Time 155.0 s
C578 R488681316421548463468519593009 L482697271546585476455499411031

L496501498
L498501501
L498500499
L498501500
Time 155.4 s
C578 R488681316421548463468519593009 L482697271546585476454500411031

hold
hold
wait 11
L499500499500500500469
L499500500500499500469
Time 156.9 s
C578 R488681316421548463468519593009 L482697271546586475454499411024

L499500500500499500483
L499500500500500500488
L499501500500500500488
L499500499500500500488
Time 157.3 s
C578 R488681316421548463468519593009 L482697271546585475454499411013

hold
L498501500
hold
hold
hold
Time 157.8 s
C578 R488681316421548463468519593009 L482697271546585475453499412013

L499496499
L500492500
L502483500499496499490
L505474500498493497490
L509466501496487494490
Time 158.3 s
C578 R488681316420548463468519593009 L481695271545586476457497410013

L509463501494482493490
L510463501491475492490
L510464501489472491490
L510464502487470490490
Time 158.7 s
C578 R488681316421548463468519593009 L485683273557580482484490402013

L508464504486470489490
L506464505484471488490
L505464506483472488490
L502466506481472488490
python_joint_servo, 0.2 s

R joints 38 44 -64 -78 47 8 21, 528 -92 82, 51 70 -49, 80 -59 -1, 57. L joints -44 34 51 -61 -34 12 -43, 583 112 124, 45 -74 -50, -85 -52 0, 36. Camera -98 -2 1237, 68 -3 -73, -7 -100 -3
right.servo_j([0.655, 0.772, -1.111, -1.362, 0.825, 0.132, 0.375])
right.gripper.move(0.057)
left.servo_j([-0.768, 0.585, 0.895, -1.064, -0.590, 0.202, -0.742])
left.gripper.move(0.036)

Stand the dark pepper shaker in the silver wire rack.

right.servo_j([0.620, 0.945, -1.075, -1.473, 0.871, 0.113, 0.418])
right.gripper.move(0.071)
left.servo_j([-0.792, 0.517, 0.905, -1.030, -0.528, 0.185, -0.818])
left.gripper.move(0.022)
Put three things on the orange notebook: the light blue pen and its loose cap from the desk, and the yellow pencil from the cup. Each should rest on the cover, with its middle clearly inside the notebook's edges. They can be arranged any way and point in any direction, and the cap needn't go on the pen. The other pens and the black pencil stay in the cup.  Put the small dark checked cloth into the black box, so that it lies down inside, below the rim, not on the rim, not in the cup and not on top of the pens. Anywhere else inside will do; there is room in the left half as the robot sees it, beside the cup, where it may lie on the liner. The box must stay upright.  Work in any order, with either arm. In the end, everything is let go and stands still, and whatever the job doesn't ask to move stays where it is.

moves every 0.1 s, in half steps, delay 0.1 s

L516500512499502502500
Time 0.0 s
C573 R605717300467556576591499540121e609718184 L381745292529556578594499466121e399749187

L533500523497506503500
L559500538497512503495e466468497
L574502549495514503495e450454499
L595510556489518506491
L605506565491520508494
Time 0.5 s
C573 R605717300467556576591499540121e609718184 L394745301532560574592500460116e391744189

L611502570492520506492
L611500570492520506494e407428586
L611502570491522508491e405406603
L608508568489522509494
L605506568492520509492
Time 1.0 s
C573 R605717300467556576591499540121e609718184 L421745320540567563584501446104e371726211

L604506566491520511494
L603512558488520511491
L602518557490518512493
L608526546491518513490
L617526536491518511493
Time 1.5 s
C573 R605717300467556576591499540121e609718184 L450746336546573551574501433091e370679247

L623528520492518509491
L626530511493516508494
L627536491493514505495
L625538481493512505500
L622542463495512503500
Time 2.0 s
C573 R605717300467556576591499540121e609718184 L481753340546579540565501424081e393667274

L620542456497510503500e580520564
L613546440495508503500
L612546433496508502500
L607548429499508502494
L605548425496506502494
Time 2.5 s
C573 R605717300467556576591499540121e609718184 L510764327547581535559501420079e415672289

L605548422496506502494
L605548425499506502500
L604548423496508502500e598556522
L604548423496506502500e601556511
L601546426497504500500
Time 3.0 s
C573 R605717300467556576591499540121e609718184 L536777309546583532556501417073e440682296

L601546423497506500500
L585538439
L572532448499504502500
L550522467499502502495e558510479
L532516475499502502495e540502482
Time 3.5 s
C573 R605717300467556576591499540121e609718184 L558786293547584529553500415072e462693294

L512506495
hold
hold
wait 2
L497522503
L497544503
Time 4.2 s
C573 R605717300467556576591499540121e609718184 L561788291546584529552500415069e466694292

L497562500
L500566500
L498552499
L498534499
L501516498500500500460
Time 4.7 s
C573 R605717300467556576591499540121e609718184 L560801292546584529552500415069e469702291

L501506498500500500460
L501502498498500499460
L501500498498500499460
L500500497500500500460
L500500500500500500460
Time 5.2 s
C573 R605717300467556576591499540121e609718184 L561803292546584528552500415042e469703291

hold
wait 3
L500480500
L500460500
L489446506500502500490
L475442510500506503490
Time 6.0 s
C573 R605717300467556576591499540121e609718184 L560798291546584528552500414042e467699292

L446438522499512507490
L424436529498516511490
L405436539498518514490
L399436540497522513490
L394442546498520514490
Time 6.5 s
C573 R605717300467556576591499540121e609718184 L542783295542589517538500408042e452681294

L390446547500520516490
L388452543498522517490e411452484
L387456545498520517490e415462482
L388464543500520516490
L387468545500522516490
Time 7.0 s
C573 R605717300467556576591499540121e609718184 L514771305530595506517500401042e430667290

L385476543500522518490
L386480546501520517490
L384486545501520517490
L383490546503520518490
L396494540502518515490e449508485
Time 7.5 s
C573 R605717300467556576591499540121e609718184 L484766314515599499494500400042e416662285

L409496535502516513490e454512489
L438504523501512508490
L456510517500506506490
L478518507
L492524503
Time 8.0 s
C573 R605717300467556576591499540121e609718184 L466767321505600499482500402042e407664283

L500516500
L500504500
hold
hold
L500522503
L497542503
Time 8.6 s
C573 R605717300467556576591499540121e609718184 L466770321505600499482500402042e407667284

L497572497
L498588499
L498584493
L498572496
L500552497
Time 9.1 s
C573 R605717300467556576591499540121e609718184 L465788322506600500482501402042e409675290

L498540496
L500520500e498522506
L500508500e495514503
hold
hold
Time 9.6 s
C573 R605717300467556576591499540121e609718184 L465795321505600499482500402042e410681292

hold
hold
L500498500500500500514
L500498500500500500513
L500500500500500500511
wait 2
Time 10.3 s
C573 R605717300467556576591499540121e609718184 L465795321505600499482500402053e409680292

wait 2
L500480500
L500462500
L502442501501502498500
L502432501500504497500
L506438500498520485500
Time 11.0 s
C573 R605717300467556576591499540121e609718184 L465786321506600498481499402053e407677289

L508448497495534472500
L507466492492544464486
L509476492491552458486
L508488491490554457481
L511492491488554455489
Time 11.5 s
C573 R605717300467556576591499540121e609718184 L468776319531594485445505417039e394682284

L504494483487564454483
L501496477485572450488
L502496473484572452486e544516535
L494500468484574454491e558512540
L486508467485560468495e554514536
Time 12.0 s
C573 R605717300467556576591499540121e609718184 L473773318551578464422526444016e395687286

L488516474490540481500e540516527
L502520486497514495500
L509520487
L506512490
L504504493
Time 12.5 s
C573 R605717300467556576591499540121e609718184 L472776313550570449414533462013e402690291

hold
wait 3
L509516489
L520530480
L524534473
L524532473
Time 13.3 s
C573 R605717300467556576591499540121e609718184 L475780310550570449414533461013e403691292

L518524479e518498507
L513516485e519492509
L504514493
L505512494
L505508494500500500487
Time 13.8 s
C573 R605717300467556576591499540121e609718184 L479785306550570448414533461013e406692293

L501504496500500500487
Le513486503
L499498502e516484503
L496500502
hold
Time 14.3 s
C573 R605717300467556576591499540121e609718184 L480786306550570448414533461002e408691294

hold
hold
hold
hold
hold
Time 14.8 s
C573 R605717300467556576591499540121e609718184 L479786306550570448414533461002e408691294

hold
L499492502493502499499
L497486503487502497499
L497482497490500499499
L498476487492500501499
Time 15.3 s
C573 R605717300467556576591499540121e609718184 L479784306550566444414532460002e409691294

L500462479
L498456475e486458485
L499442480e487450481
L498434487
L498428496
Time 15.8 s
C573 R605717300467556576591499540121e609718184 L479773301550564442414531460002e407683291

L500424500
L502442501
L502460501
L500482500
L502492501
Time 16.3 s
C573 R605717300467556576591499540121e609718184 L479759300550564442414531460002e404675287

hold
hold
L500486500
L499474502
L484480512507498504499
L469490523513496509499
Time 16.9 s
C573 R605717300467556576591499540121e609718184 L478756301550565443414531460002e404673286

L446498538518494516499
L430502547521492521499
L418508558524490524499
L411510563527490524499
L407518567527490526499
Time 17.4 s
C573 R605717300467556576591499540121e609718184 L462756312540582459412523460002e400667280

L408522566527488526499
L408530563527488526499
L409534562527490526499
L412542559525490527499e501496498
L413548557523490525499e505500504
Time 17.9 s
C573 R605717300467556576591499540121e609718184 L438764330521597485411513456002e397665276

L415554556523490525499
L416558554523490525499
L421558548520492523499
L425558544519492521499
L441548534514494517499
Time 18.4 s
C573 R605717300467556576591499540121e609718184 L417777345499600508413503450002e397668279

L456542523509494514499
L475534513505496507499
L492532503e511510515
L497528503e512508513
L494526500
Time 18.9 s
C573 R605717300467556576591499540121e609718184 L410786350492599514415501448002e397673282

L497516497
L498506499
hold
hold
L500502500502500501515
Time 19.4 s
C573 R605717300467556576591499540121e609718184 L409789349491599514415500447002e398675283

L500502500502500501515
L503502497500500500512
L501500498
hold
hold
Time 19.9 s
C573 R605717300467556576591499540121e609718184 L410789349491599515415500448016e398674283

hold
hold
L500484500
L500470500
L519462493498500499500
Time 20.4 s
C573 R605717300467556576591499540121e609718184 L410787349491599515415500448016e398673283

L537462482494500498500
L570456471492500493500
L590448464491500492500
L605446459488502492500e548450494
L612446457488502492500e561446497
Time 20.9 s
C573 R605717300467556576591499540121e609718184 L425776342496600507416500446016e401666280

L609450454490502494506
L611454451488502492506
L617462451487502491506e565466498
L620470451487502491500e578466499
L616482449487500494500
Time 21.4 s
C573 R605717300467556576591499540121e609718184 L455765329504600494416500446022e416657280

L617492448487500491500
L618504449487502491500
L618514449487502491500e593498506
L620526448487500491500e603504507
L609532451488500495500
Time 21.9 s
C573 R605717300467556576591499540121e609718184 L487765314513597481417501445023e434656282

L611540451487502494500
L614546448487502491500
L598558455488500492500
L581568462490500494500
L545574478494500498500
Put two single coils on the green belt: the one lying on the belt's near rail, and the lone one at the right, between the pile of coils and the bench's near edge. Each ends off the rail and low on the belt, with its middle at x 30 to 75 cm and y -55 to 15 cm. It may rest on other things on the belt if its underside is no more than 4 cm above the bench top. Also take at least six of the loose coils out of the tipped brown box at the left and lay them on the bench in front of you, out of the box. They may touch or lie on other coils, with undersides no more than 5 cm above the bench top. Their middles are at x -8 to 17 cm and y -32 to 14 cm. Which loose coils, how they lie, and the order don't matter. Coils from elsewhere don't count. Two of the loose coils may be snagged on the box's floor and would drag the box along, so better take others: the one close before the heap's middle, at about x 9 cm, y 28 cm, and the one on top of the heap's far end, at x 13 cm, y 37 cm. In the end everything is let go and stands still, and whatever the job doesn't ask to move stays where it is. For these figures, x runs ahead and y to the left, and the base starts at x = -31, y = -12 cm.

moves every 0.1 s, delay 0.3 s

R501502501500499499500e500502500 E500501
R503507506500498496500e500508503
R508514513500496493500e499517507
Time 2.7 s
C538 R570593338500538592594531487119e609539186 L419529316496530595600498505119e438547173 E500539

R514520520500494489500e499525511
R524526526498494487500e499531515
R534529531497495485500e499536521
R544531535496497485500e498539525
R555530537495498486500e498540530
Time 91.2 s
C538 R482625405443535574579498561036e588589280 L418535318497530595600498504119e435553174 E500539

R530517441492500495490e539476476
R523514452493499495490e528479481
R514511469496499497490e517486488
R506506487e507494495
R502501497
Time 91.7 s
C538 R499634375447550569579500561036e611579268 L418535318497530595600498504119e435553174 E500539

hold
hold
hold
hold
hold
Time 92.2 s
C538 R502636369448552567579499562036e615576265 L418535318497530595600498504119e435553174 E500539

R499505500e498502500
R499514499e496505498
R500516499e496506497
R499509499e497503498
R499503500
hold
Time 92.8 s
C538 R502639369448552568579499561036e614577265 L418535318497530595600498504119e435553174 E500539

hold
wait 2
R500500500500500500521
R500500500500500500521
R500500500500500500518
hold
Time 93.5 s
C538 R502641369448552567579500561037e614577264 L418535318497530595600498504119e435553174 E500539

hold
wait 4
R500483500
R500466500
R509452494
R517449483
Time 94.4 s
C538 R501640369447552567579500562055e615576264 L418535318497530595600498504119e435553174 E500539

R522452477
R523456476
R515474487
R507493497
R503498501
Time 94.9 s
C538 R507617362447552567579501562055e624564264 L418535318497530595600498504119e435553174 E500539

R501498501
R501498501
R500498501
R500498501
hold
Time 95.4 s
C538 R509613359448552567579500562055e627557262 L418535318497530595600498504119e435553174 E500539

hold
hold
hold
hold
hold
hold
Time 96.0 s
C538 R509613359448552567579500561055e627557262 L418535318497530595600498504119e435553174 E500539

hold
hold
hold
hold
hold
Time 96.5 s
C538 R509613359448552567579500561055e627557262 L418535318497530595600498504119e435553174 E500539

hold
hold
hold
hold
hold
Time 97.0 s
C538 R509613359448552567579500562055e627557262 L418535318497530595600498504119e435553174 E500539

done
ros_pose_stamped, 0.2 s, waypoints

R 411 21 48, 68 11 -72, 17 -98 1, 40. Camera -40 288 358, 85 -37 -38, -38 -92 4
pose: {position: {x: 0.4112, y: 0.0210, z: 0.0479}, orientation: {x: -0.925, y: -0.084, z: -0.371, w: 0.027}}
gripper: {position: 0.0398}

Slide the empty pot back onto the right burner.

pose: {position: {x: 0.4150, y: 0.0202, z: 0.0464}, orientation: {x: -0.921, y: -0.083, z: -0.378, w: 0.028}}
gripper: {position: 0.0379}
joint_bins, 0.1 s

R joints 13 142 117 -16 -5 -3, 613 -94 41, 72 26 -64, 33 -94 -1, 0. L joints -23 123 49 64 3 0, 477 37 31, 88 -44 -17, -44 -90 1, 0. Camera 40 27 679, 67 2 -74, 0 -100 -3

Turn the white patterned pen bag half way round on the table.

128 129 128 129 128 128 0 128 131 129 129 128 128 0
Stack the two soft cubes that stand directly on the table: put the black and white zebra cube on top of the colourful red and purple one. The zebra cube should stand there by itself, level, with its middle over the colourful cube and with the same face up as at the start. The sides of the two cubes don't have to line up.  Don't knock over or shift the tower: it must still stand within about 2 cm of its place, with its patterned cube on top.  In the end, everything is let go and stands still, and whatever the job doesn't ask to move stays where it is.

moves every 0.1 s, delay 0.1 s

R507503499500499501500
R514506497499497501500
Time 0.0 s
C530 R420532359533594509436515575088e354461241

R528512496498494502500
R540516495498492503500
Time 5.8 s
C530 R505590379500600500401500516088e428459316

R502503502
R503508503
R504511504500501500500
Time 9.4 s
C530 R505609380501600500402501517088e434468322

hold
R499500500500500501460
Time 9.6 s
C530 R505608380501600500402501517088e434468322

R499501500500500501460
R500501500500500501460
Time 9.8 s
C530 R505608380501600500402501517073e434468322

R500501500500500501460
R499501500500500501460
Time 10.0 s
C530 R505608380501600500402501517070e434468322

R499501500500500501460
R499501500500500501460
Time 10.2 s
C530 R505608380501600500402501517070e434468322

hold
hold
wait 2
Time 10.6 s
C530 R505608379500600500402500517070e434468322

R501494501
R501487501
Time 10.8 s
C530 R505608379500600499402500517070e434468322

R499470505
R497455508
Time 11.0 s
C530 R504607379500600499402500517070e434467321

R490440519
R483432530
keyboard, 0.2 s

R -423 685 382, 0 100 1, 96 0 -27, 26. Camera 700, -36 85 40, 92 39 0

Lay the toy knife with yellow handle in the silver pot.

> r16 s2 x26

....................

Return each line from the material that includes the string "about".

Put two single coils on the green belt: the one lying on the belt's near rail, and the lone one at the right, between the pile of coils and the bench's near edge. Each ends off the rail and low on the belt, with its middle at x 30 to 75 cm and y -55 to 15 cm. It may rest on other things on the belt if its underside is no more than 4 cm above the bench top. Also take at least six of the loose coils out of the tipped brown box at the left and lay them on the bench in front of you, out of the box. They may touch or lie on other coils, with undersides no more than 5 cm above the bench top. Their middles are at x -8 to 17 cm and y -32 to 14 cm. Which loose coils, how they lie, and the order don't matter. Coils from elsewhere don't count. Two of the loose coils may be snagged on the box's floor and would drag the box along, so better take others: the one close before the heap's middle, at about x 9 cm, y 28 cm, and the one on top of the heap's far end, at x 13 cm, y 37 cm. In the end everything is let go and stands still, and whatever the job doesn't ask to move stays where it is. For these figures, x runs ahead and y to the left, and the base starts at x = -31, y = -12 cm.
Stack the two soft cubes that stand directly on the table: put the black and white zebra cube on top of the colourful red and purple one. The zebra cube should stand there by itself, level, with its middle over the colourful cube and with the same face up as at the start. The sides of the two cubes don't have to line up.  Don't knock over or shift the tower: it must still stand within about 2 cm of its place, with its patterned cube on top.  In the end, everything is let go and stands still, and whatever the job doesn't ask to move stays where it is.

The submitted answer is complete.